Quanto mais participação social, melhor

 

Entre os recursos democratizantes desejáveis, está a consulta popular permanente que abra caminho para que o cidadão participe do processo decisório, e não só na fiscalização da aplicação de verbas

por Roberto Amaral

 

O constituinte de 1988 foi sábio na redação do parágrafo único do artigo 1.º de nossa Constituição ao afirmar que “Todo o poder emana do povo, que o exerce por meio de representantes eleitos ou diretamente, nos termos desta Constituição” (destaque meu).

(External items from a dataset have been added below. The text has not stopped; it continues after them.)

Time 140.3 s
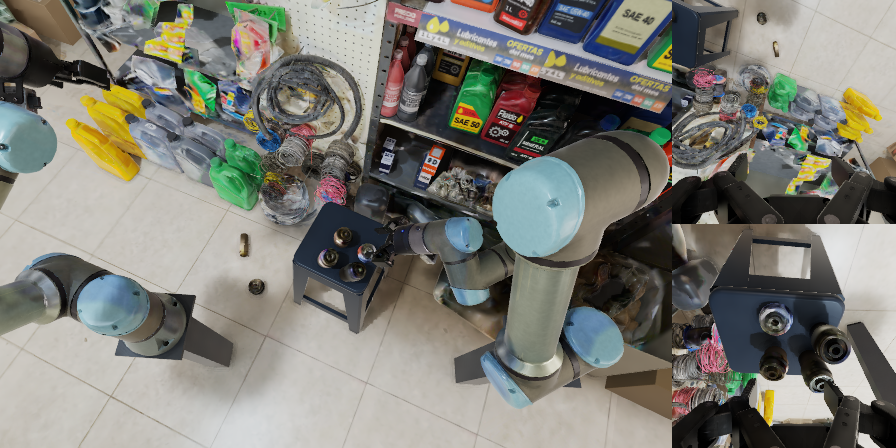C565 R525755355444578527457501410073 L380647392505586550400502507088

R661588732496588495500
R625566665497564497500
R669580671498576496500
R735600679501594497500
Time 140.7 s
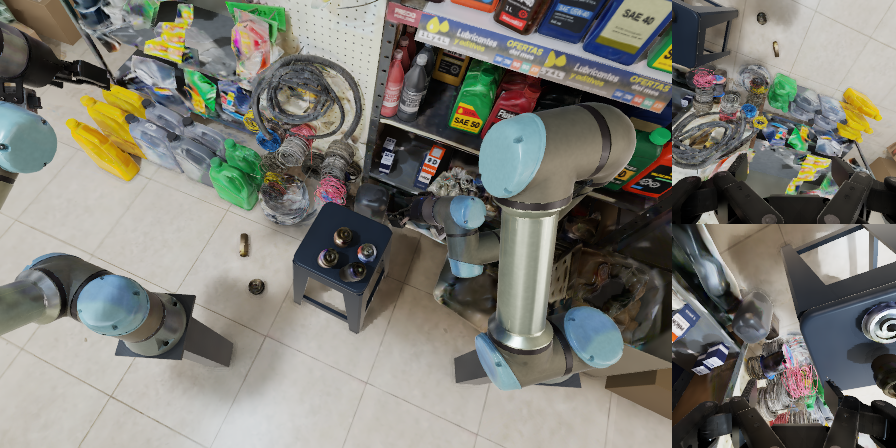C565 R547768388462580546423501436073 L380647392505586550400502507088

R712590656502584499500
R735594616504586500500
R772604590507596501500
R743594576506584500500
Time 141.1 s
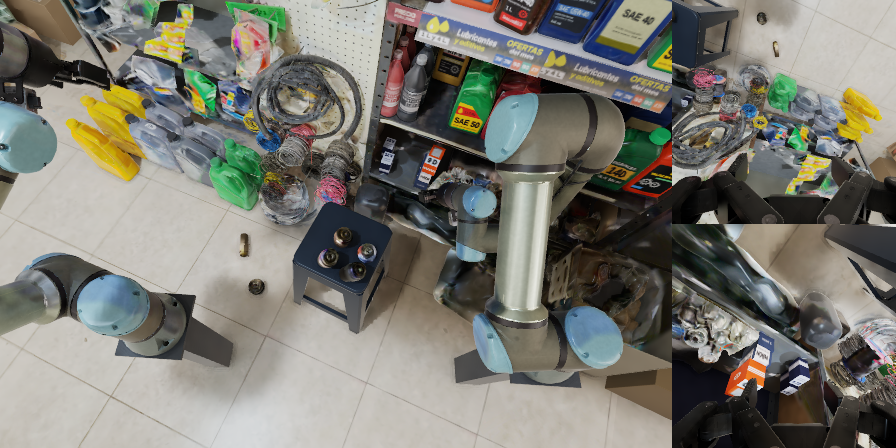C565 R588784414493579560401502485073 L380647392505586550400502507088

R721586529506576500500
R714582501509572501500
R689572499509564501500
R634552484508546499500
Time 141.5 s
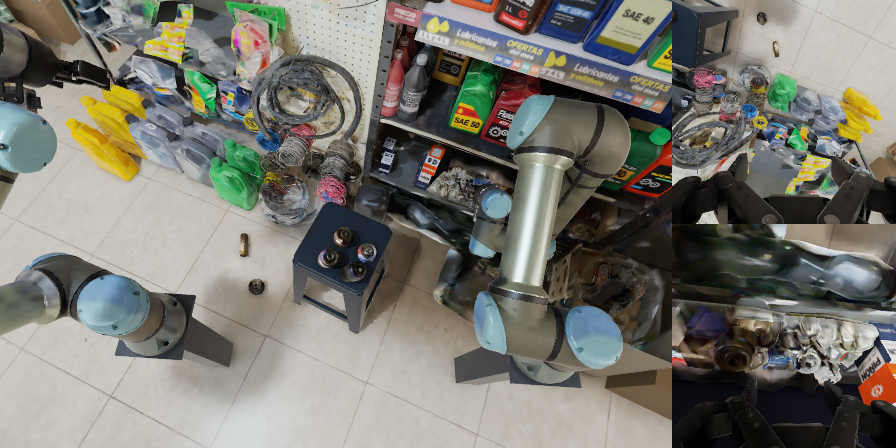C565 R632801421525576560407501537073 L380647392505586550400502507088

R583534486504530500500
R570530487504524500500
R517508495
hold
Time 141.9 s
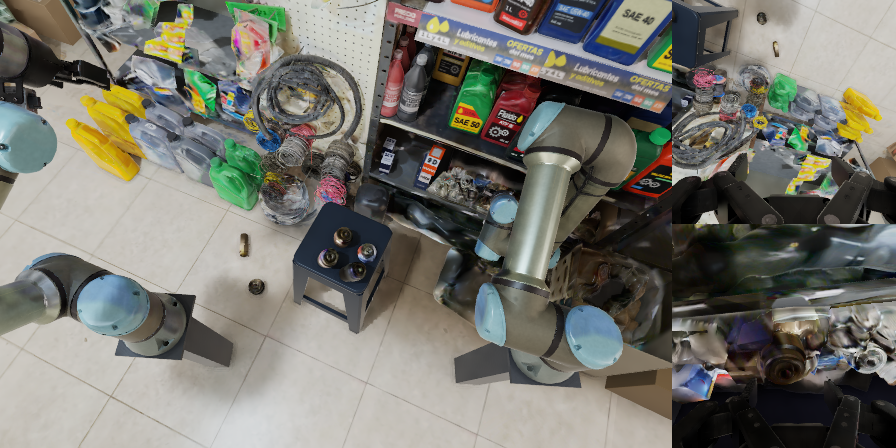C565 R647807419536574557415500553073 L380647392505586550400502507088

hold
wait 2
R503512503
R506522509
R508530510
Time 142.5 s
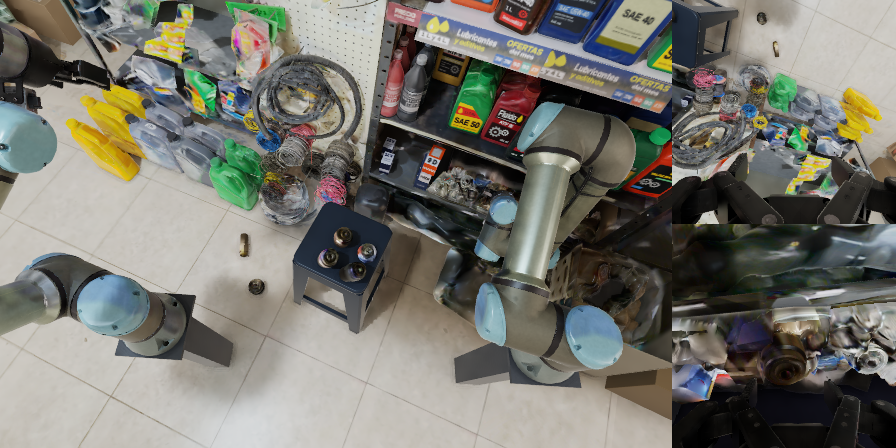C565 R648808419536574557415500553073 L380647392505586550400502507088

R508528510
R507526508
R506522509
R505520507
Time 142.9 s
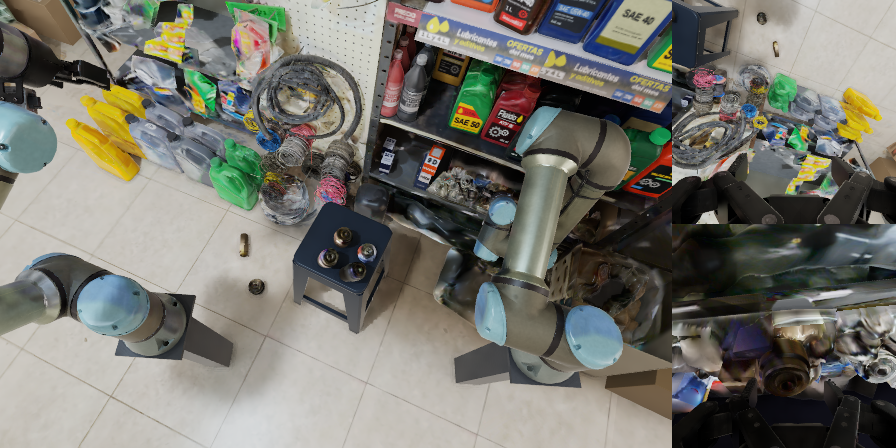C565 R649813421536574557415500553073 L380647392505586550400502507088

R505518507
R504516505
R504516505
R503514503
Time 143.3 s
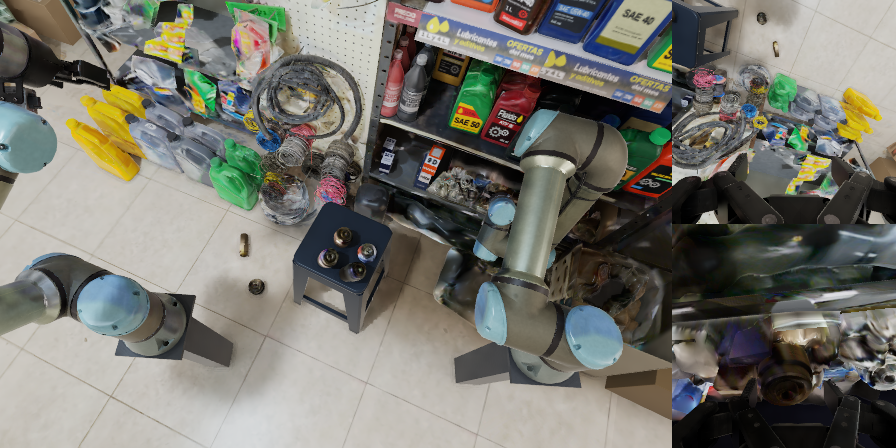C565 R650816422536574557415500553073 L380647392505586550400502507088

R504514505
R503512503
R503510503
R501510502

Ele alterando a lógica dos textos anteriores ao acrescentar, à modalidade clássica da democracia representativa, os instrumentos da democracia direta, ou participativa, designação a que me filio.

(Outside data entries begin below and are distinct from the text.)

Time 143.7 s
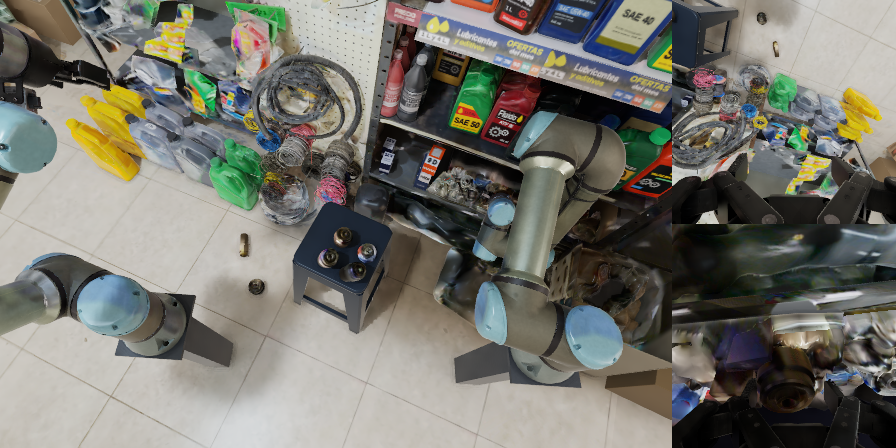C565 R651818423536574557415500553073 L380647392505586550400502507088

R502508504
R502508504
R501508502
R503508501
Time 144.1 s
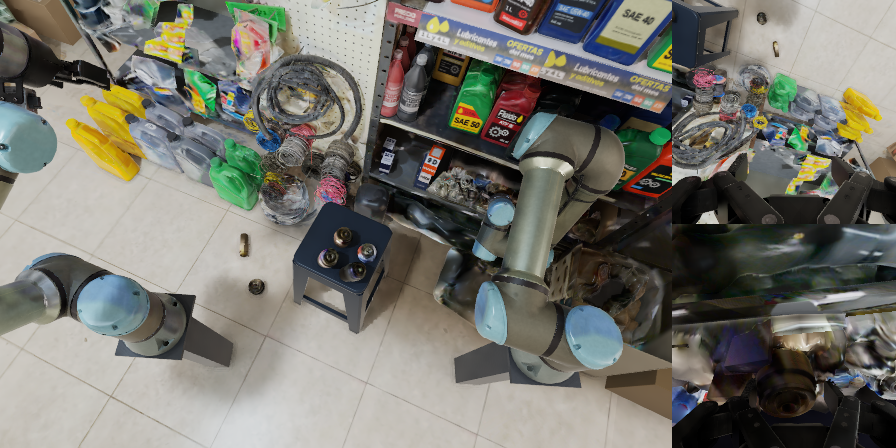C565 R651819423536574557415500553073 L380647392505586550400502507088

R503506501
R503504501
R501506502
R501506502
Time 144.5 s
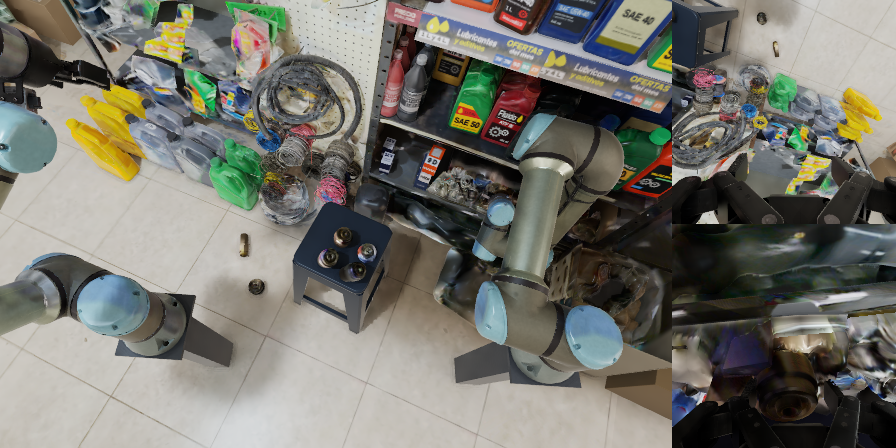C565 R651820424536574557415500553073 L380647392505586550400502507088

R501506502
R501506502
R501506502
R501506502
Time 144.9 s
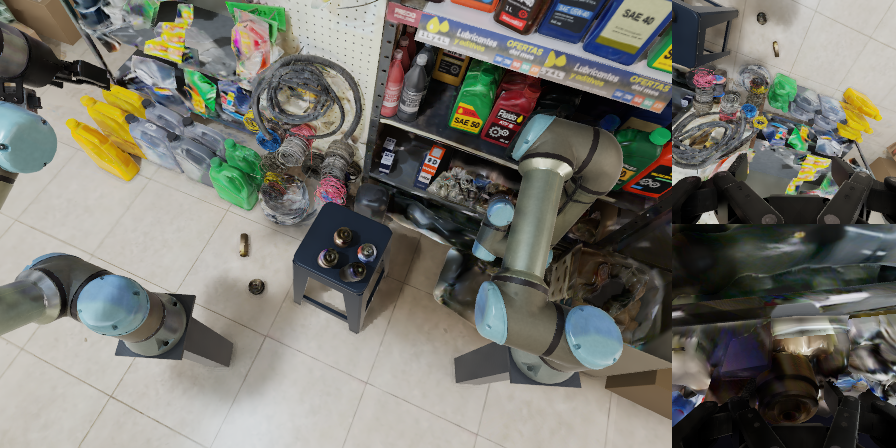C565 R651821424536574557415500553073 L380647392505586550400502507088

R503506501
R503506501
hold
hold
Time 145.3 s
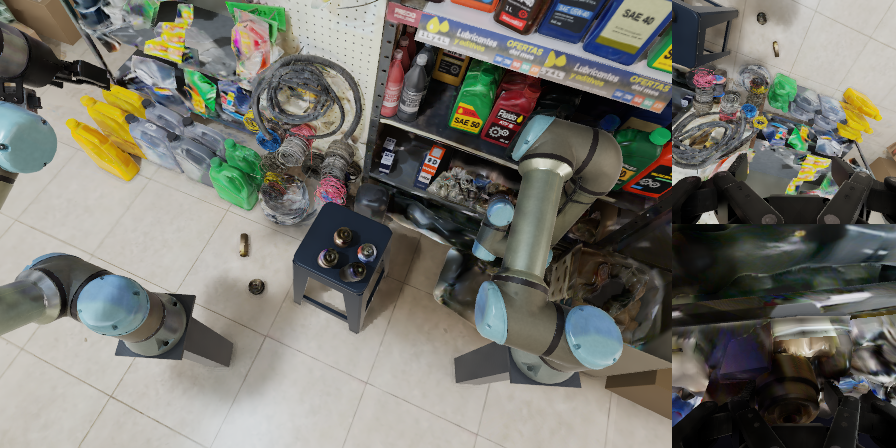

Os parvos, todavia, continuam lendo só a primeira parte do texto para insinuar que a única modalidade de democracia possível é a chamada representativa, que essa é a única reconhecida pela ordem constitucional brasileira e, finalmente, que qualquer abertura a uma maior participação popular no processo democrático é (parvoíce das parvoíces) antidemocrática.

Assim, nossa grande imprensa, em nome da defesa da democracia, condena o avanço democrático. É uma reatualização do catecismo dos golpistas de 1964 que, em nome da  “defesa” da Constituição de 1946 – alegadamente ameaçada por João Goulart –  derrogou a democracia e revogou a Constituição, substituída pelo arbítrio de Atos Institucionais editados por militares, ao arrepio da soberania popular, posta em recesso.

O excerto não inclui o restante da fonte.